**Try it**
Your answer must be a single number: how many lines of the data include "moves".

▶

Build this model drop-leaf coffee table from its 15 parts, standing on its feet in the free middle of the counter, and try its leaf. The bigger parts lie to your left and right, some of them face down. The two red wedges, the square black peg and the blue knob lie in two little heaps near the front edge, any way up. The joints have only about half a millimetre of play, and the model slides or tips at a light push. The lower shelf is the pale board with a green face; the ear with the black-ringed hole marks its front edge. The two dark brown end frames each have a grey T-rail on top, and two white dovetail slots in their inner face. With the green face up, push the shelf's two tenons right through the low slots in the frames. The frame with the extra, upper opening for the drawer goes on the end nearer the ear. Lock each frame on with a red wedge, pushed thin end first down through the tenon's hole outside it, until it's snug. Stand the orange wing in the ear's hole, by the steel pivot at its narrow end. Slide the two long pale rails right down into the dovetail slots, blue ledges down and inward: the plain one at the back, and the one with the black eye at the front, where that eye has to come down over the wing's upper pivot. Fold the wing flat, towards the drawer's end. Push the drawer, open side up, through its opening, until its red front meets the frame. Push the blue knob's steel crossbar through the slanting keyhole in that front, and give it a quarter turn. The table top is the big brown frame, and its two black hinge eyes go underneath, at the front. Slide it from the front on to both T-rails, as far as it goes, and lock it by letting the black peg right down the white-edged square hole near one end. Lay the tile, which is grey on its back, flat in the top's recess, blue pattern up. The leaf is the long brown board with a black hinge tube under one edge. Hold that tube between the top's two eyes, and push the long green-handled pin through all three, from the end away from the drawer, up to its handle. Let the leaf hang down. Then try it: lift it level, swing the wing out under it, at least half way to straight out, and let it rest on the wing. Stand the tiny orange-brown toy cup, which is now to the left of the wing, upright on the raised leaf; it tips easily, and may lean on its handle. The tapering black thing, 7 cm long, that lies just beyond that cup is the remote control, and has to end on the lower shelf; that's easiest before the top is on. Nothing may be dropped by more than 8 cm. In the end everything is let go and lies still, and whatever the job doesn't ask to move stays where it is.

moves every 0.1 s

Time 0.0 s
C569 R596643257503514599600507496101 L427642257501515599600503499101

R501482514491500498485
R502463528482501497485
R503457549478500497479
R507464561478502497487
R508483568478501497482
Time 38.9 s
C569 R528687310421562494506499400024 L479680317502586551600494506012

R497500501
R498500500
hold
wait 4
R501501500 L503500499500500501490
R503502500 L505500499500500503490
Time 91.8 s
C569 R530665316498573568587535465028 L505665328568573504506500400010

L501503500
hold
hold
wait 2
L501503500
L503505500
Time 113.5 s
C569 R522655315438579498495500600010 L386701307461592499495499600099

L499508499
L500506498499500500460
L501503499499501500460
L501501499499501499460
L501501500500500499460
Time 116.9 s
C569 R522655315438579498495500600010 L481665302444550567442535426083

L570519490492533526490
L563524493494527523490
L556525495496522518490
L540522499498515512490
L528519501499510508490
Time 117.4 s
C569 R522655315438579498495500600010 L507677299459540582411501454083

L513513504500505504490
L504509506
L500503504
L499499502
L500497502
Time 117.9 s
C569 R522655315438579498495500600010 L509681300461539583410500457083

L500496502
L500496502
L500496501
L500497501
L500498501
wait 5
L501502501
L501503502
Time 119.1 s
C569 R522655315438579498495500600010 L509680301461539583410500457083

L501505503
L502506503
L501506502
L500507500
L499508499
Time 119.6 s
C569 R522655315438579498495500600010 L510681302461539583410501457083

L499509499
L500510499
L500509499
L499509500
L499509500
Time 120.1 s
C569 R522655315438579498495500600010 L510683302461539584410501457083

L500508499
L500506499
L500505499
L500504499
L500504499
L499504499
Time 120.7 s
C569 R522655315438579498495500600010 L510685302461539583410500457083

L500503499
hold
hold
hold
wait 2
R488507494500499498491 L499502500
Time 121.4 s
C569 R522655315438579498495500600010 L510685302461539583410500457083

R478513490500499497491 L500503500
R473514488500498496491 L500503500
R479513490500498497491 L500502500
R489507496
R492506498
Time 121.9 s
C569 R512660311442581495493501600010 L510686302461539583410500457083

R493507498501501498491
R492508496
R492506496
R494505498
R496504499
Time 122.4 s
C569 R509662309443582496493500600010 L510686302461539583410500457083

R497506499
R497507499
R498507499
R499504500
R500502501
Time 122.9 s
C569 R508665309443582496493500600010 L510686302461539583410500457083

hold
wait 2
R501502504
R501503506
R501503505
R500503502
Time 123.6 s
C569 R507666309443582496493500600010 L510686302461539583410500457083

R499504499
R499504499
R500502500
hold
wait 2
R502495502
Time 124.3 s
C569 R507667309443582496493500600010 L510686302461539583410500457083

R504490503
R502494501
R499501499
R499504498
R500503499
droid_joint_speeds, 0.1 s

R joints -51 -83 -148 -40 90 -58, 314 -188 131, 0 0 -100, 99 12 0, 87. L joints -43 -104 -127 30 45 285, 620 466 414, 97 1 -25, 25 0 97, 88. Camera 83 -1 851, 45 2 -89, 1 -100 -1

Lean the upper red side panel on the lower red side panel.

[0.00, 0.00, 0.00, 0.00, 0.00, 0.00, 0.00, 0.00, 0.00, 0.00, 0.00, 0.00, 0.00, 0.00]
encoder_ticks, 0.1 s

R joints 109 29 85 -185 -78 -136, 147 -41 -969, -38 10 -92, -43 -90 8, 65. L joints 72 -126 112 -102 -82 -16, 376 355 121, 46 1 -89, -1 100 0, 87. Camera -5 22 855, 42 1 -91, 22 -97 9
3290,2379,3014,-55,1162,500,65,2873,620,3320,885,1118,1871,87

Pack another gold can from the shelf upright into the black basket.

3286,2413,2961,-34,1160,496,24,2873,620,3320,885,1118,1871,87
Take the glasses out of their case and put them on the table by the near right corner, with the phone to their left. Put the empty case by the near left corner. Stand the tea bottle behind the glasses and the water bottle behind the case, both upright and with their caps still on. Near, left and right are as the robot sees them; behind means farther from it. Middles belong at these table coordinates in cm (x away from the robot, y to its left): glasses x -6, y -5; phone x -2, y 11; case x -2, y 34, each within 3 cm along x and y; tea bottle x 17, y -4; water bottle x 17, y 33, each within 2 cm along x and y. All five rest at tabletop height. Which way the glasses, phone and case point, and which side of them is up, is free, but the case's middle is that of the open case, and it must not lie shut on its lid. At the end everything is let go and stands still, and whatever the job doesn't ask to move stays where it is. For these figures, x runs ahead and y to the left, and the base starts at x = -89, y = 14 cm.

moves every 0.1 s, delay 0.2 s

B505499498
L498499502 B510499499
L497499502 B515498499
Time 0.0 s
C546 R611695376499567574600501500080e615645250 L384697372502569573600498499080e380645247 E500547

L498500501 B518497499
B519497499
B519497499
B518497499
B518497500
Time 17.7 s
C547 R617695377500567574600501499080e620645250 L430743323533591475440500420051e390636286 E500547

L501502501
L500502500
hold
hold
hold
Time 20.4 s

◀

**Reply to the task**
2